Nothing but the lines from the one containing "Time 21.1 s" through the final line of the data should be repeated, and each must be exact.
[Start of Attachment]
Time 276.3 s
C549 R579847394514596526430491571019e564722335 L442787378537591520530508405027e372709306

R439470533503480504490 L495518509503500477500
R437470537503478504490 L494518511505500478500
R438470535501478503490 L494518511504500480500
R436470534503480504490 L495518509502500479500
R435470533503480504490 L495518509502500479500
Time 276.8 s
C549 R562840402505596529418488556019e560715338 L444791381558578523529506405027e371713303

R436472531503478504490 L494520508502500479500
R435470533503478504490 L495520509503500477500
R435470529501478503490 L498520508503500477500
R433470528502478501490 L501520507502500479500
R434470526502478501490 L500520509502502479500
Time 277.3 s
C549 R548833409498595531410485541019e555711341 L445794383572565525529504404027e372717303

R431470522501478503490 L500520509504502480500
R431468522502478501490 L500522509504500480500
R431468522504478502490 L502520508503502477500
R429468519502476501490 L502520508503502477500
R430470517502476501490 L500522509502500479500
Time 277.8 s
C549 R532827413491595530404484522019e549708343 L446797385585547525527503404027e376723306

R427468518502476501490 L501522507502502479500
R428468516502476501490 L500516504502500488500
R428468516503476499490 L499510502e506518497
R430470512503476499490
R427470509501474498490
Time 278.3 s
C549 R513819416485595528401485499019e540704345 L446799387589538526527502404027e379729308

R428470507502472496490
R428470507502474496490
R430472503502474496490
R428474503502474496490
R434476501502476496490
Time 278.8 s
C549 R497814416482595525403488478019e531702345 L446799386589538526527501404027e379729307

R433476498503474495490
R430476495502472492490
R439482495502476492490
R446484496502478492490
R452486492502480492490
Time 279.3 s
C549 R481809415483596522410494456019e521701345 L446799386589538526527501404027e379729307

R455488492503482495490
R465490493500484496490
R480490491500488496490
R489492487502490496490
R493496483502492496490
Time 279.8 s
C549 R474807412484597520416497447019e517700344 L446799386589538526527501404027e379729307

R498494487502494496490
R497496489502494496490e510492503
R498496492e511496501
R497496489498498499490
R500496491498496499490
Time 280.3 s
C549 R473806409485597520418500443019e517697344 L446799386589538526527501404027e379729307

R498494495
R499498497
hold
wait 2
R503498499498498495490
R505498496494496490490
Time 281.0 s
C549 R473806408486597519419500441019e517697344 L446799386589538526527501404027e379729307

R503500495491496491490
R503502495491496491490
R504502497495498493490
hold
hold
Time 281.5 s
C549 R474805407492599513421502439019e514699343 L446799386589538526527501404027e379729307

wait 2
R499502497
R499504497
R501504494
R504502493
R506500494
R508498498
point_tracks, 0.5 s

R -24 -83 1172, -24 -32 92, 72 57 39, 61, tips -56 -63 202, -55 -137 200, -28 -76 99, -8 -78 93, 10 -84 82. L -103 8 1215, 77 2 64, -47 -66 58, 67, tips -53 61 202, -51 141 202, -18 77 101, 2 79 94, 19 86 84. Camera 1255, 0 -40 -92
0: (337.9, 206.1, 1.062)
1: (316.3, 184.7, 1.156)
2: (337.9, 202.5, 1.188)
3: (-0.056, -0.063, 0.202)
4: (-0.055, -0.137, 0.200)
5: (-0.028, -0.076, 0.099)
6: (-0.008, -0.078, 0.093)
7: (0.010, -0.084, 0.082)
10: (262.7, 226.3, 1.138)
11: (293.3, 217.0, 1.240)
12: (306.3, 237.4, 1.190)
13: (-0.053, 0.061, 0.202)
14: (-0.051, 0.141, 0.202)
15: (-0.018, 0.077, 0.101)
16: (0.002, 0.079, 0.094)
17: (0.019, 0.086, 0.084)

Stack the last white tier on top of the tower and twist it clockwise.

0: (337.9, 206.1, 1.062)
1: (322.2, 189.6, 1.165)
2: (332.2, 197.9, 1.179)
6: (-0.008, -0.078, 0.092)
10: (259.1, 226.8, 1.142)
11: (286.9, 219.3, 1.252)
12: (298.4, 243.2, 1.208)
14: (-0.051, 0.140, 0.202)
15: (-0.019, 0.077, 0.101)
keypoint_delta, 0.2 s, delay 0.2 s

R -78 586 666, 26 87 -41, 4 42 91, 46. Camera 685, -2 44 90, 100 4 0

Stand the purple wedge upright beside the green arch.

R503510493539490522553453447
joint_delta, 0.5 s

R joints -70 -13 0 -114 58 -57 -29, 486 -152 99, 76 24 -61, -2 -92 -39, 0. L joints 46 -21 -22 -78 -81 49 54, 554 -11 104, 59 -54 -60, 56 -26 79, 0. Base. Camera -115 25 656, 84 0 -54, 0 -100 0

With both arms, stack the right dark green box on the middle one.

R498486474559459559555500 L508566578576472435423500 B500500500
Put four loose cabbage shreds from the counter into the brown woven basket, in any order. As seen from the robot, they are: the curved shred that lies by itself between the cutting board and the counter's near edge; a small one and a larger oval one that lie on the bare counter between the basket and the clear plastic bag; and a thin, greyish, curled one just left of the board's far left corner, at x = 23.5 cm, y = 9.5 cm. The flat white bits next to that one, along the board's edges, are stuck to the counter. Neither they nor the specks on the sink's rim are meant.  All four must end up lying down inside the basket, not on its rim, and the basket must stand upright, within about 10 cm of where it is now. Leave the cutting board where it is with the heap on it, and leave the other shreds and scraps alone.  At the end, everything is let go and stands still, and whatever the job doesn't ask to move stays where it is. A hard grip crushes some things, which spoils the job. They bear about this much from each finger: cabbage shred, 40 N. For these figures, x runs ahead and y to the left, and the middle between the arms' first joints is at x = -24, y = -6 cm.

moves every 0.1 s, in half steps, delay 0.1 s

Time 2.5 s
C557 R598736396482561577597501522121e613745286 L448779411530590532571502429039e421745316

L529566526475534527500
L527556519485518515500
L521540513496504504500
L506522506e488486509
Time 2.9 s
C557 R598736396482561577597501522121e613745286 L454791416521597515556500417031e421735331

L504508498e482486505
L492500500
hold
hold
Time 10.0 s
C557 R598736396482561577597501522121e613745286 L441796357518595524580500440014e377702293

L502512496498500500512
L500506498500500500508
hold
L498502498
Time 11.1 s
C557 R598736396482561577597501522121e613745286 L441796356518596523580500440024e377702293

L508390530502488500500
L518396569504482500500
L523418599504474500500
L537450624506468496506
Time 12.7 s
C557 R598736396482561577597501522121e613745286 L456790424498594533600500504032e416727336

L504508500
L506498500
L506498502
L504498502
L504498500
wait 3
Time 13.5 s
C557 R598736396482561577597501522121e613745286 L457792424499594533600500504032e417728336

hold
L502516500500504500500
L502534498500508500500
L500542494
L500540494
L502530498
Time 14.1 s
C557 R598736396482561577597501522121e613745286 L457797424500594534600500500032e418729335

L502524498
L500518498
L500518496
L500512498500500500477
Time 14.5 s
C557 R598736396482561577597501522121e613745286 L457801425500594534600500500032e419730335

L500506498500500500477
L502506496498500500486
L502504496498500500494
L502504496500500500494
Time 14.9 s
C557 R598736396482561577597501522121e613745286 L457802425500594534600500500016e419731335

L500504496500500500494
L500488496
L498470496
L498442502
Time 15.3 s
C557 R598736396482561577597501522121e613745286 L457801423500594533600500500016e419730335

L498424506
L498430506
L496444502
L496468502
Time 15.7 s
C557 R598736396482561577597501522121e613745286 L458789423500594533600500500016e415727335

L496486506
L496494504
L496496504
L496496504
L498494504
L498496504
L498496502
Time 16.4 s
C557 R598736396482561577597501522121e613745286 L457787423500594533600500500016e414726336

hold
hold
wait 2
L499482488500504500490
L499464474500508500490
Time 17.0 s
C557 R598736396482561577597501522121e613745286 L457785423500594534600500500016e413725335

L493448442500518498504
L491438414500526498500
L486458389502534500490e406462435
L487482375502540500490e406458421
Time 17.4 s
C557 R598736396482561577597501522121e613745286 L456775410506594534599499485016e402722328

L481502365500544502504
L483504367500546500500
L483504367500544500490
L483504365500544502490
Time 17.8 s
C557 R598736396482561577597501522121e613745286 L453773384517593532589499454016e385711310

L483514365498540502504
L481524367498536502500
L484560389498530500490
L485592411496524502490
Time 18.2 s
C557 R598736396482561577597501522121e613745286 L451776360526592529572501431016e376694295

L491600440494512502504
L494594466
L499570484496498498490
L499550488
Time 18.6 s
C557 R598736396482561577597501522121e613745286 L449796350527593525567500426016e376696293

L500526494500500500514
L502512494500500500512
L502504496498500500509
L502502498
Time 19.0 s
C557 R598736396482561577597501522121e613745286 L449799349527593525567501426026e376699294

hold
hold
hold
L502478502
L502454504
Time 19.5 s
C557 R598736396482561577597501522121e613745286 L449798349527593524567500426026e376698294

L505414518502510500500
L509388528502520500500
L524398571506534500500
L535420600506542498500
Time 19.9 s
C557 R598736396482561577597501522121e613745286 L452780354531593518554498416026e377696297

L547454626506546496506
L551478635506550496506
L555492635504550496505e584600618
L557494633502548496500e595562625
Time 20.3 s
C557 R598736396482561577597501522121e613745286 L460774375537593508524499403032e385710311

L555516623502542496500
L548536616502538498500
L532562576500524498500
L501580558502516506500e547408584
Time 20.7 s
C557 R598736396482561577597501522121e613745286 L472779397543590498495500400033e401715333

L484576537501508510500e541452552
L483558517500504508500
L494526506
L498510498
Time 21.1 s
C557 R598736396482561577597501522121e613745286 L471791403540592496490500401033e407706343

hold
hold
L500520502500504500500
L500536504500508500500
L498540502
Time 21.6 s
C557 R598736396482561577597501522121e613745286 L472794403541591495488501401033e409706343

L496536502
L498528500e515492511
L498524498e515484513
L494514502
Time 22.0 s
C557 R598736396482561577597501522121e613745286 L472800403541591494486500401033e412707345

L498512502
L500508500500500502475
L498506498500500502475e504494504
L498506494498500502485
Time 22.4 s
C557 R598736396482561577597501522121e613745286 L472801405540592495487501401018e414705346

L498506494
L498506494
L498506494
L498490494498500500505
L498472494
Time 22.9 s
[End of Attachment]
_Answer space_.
Time 21.1 s
C557 R598736396482561577597501522121e613745286 L471791403540592496490500401033e407706343

hold
hold
L500520502500504500500
L500536504500508500500
L498540502
Time 21.6 s
C557 R598736396482561577597501522121e613745286 L472794403541591495488501401033e409706343

L496536502
L498528500e515492511
L498524498e515484513
L494514502
Time 22.0 s
C557 R598736396482561577597501522121e613745286 L472800403541591494486500401033e412707345

L498512502
L500508500500500502475
L498506498500500502475e504494504
L498506494498500502485
Time 22.4 s
C557 R598736396482561577597501522121e613745286 L472801405540592495487501401018e414705346

L498506494
L498506494
L498506494
L498490494498500500505
L498472494
Time 22.9 s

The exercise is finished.